The long running goal would be freely named additional_properties without any restrictions to certain names.
The working group already made a decision to validate using solely Product Analytics in the long run and export data from there. Due to Snowplow's license changes it's likely that we're going to migrate off of it within the next years regardless of the outcome of that.
Putting extra that clearly into the API to me feels like redoing a mistake from the past and putting an implementation detail into our API, which could again force us to migrate a lot of API calls, to move properties out of extra, as soon as we find a way to get rid of extra.

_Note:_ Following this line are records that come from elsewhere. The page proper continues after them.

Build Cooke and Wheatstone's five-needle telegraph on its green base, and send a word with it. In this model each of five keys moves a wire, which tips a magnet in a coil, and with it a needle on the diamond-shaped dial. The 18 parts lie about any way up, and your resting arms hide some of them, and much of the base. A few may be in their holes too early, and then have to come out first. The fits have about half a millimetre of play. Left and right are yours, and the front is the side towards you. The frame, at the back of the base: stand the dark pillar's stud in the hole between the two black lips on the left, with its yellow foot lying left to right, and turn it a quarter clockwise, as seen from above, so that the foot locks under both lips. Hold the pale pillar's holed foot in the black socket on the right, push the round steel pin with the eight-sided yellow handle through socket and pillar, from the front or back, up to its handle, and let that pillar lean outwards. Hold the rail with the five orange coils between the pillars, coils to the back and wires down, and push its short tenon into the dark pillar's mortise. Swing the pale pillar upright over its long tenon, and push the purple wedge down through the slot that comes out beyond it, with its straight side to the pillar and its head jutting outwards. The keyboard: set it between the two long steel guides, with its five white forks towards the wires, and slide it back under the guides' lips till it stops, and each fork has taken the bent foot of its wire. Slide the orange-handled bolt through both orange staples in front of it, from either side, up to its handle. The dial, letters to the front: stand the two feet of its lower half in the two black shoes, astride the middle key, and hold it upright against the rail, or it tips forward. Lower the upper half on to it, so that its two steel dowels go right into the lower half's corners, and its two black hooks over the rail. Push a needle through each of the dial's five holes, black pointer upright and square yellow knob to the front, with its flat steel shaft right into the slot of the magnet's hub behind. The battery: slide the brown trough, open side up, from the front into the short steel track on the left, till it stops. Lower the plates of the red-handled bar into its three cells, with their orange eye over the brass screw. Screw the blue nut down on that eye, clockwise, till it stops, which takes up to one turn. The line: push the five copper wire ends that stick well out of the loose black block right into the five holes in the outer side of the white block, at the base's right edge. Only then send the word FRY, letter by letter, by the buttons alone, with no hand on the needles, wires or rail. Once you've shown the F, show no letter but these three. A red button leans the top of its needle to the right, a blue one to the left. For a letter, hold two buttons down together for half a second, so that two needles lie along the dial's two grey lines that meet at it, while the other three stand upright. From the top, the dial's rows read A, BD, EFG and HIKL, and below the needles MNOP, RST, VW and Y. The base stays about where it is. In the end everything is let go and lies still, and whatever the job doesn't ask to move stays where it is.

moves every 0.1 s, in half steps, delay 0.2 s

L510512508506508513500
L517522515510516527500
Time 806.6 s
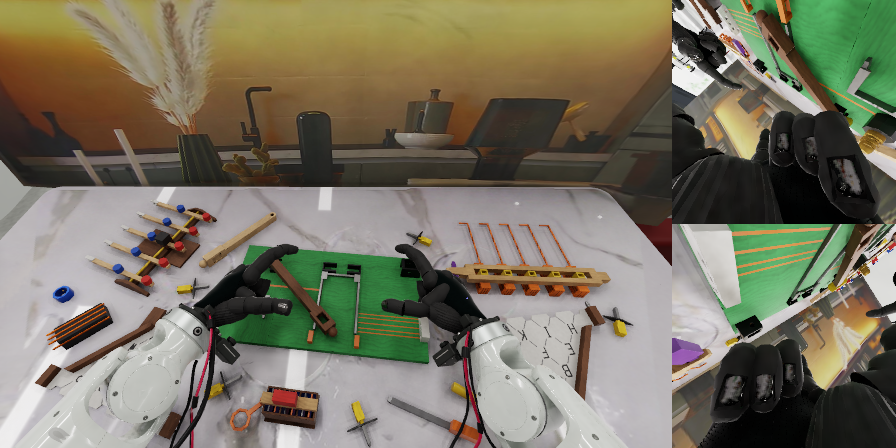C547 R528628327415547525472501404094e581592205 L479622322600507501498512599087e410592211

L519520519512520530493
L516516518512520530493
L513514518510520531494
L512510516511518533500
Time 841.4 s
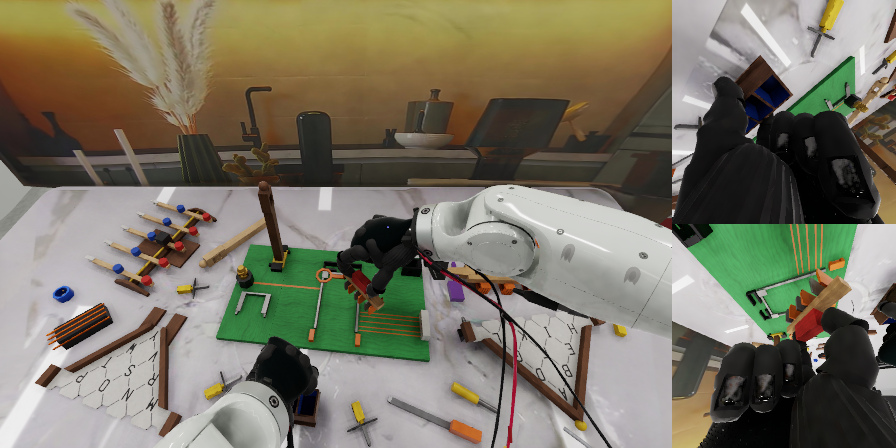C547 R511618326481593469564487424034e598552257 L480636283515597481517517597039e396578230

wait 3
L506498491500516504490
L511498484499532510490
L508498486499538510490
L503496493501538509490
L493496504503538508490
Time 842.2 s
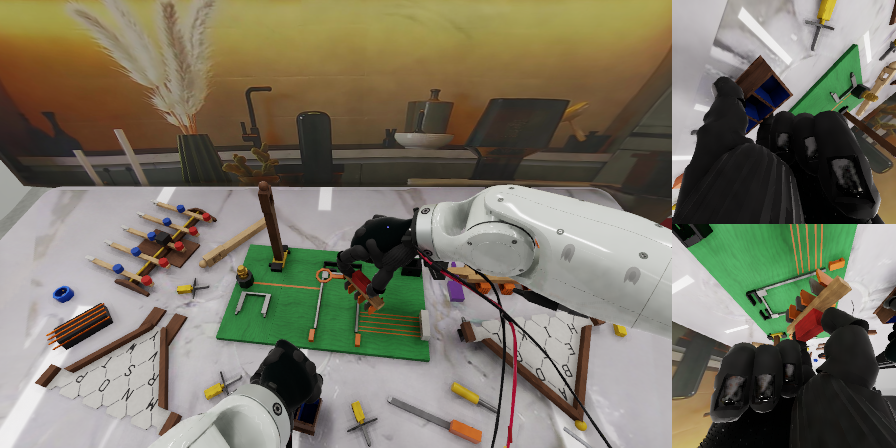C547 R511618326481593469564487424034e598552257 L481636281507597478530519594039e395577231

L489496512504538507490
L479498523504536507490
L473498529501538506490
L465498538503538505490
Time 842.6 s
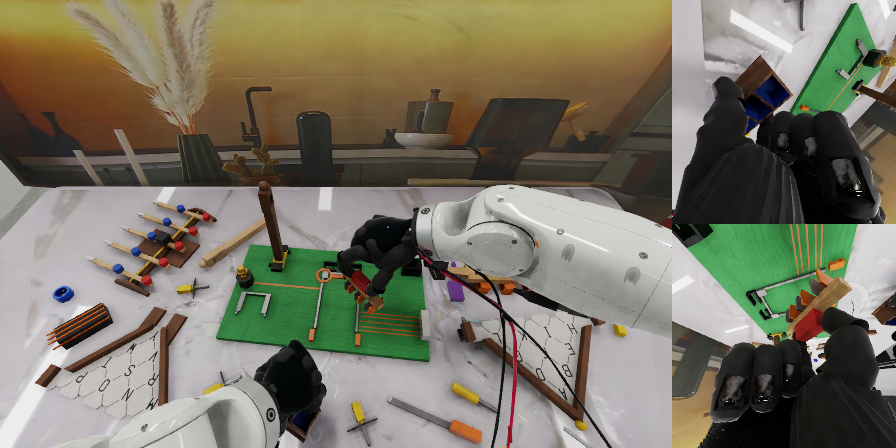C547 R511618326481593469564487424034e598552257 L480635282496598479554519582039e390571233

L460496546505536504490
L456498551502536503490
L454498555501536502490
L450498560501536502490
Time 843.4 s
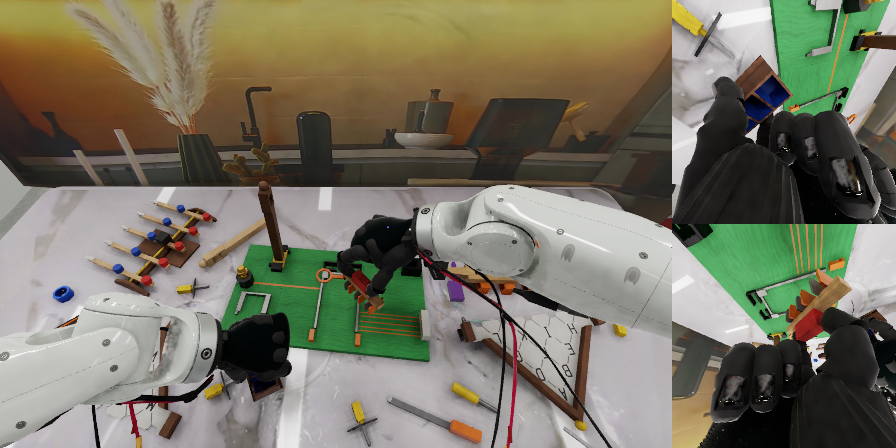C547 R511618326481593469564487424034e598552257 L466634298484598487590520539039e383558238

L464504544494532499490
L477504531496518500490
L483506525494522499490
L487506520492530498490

I like your idea of validations if someone uses an extra field where they should've used one of the existing keys, but that's something we could also do without putting everything into the extra container, couldn't we? Any additional_property would need to be added to the event definition and we could check when a property is defined and label/property are not used yet.
Couldn't we handle the user communication about the importance of using label etc. that way and through the generator?
Using an extra object inside additional properties is good for readability because it shows the developer's intent to use custom properties. We may call it custom as well.
move properties out of extra, as soon as we find a way to get rid of extra.
Yes, If we find out other ways to pass custom properties, then it should be fine without extra object.
So, I do not have any strong opinion on this. IMO This is about what kind of interface we want for internal events in the GitLab codebase and Cloud connector backends.
@bastirehm I am also in favor of @syasonik's point of view. I feel like treating extra keys as "same class citizens" with label could create confusion. For example, developers could expect them to provide the same database performance as label [+1 to Sarah's validation suggestion]. Similarly, the Product team could be confused when trying to retrieve the data from the warehouse, cause for example, a call like:
As for now, we do not know when we'll be migrating from Snowplow [and whether the new system will provide different handling of parameters], I think it would be safer to keep extra separated.
We understand the added complexity in querying for extra right now.
We assume that using extra is only a temporary solution. extra is a limitation of the current system based on structured Snowplow Events in the data warehouse. We already have a decision to move towards using Product Analytics directly in the long run which does not have this limitation.
Our other endpoint for internal events (Redis) does not have this limitation either.
While it might make querying more understandable, using extra is still leaking implementation details that will initially confuse users of internal events
As a result, we're going to treat the usage of extra as an implementation detail and go with using a structure like the following :
While we are using extra behind the scenes we'll still need to make sure that devs use the additional power correctly, we should still establish guidelines and validations as pointed out by @syasonik above:
generator should call out usage of label, property, value first and clearly communicate that these should be used before reaching for further, named properties.
Any additional named property needs to be defined in the event definition and have a description
Validations should create a warning if label, property are unused when someone defines a custom property in their event definition.
At the same time I added #465764 to evaluate whether we can already right now streamline event sending more which would allow for something like @syasonik suggested in !142839 (comment 1748527407) where we just use label etc as external_key
@ankit.panchal I added this issue as a blocker for the front end one since we're updating all schema here
@bastirehm within this issue could we collaborate with a team who would like to implement these additional properties to make sure everything goes smooth, especially down to DW?
Good point, I'll look for an appropriate event to implement and verify @nbelokolodov. Should we potentially split out work on the Generator since that'll depend on both Frontend and Backend being implemented?